[PATCH v3] erofs: fix file handle encoding for 64-bit NIDs

Hongbo Li posted 1 patch 9 months, 2 weeks ago
There is a newer version of this series
fs/erofs/super.c | 54 +++++++++++++++++++++++++++++++++++++++++-------
1 file changed, 46 insertions(+), 8 deletions(-)
[PATCH v3] erofs: fix file handle encoding for 64-bit NIDs
Posted by Hongbo Li 9 months, 2 weeks ago
In erofs, the inode number has the location information of
files. The default encode_fh uses the ino32, this will lack
of some information when the file is too big. So we need
the internal helpers to encode filehandle.

It is easy to reproduce test:
  1. prepare an erofs image with nid bigger than UINT_MAX
  2. mount -t erofs foo.img /mnt/erofs
  3. set exportfs with configuration: /mnt/erofs *(rw,sync,
     no_root_squash)
  4. mount -t nfs $IP:/mnt/erofs /mnt/nfs
  5. md5sum /mnt/nfs/foo # foo is the file which nid bigger
     than UINT_MAX.
For overlayfs case, the under filesystem's file handle is
encoded in ovl_fb.fid, it is same as NFS's case.

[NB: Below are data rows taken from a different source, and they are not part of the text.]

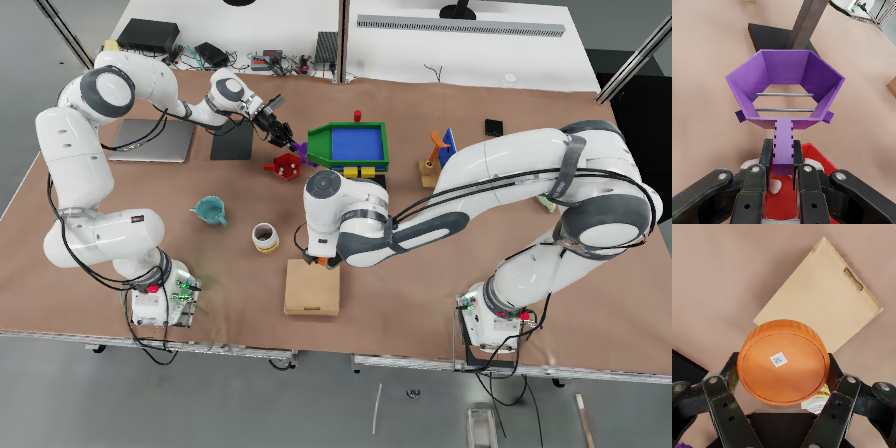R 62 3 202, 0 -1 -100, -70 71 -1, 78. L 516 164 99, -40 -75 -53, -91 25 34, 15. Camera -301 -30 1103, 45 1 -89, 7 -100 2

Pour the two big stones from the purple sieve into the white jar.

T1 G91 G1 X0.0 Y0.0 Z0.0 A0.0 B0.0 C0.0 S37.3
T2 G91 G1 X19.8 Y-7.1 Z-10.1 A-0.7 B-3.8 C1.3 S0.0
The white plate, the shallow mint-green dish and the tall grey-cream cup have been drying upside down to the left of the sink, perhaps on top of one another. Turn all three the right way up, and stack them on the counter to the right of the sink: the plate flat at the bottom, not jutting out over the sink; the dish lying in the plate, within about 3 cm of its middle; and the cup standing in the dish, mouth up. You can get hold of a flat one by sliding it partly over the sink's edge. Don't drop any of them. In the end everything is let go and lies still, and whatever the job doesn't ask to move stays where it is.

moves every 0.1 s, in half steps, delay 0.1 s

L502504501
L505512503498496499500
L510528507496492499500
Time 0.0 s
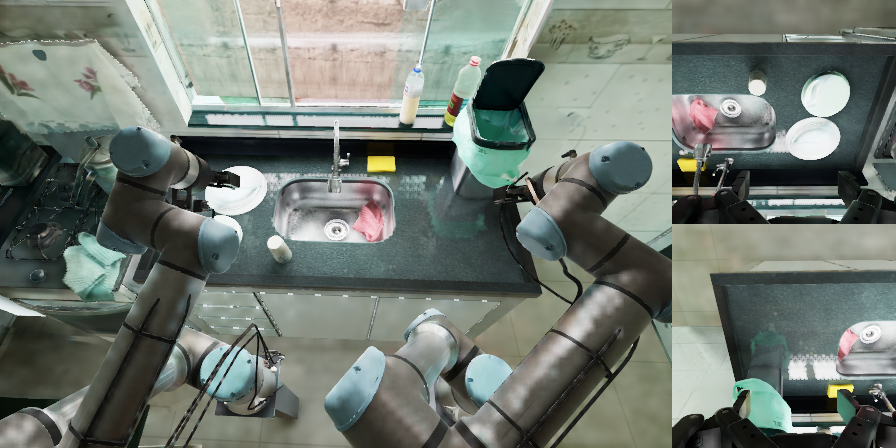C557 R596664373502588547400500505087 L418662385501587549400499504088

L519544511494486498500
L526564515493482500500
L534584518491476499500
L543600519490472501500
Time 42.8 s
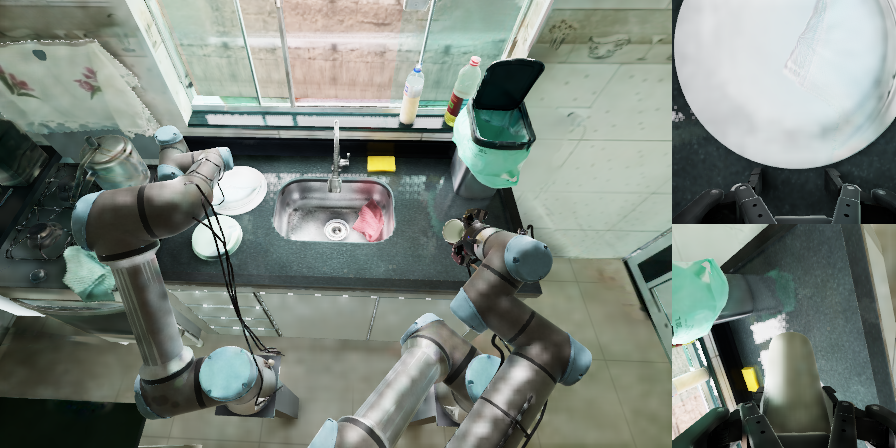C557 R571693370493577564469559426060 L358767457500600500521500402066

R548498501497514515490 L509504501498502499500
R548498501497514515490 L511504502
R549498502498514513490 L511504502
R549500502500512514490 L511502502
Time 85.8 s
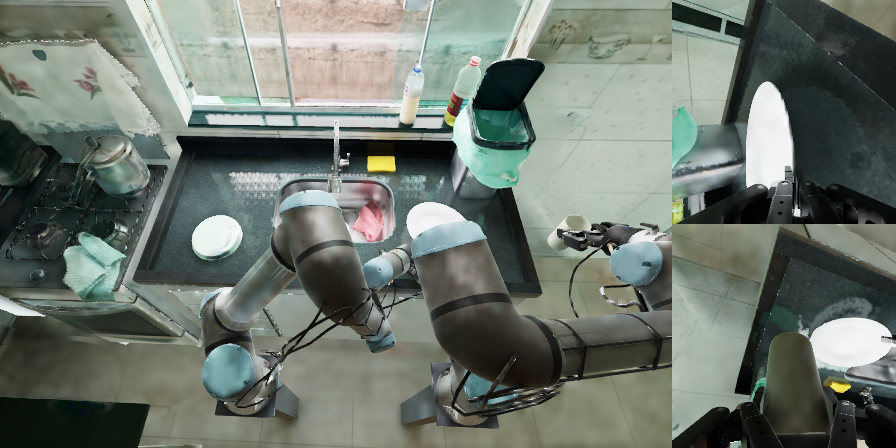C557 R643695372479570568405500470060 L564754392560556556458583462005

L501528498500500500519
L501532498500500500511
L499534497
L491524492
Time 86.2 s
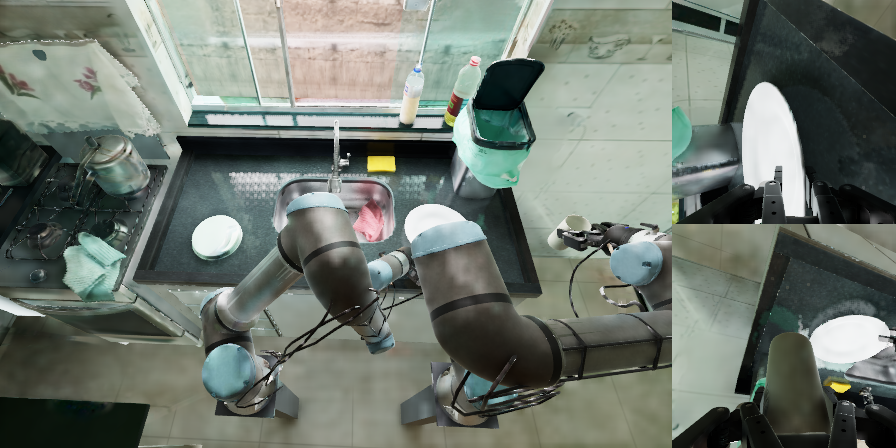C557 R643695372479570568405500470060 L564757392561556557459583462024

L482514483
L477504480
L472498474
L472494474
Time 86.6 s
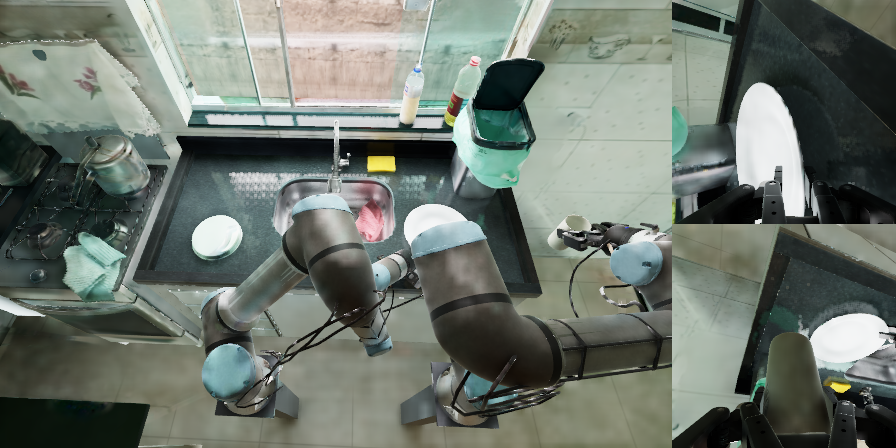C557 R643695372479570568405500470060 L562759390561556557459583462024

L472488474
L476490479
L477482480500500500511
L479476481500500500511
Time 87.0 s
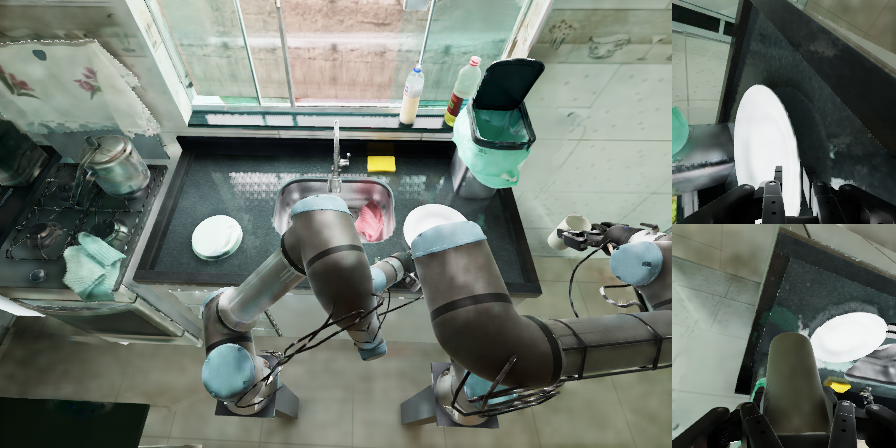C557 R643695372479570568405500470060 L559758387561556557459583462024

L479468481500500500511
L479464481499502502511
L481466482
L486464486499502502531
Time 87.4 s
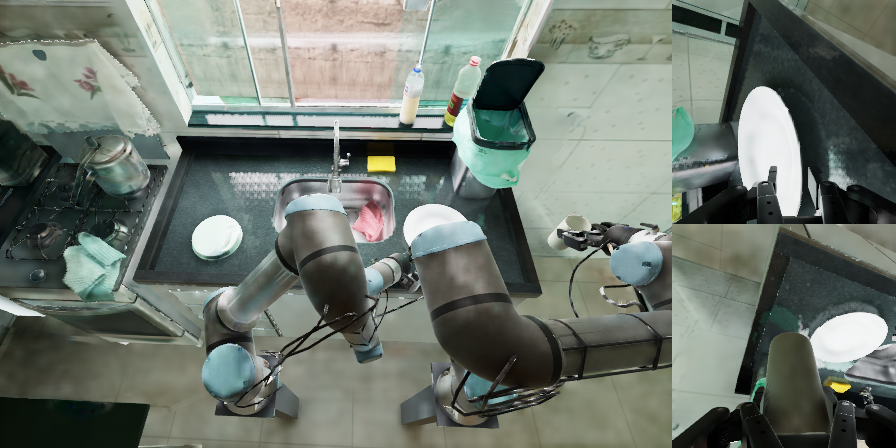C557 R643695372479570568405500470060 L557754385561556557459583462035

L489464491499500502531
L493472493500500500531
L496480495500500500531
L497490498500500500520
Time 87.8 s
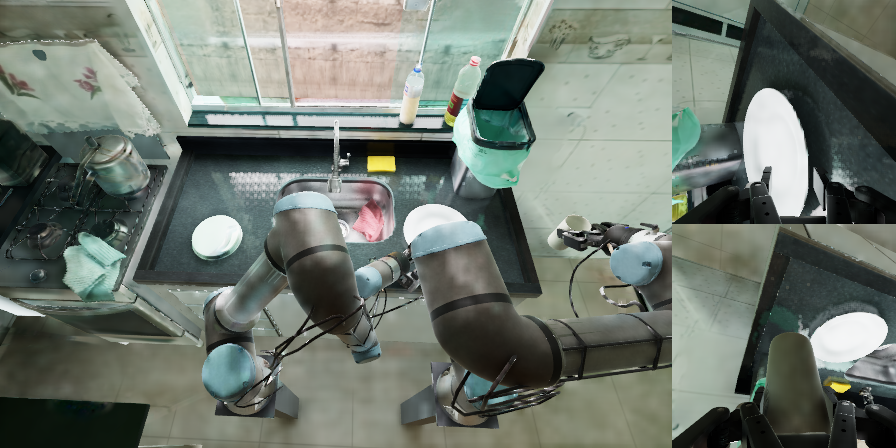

Fixes: 3e917cc305c6 ("erofs: make filesystem exportable")
Signed-off-by: Hongbo Li <lihongbo22@huawei.com>
---
v2: https://lore.kernel.org/all/20250429074109.689075-1-lihongbo22@huawei.com/
  - Assign parent nid with correct value.

v1: https://lore.kernel.org/all/20250429011139.686847-1-lihongbo22@huawei.com/
   - Encode generation into file handle and minor clean code.
   - Update the commiti's title.
---
 fs/erofs/super.c | 54 +++++++++++++++++++++++++++++++++++++++++-------
 1 file changed, 46 insertions(+), 8 deletions(-)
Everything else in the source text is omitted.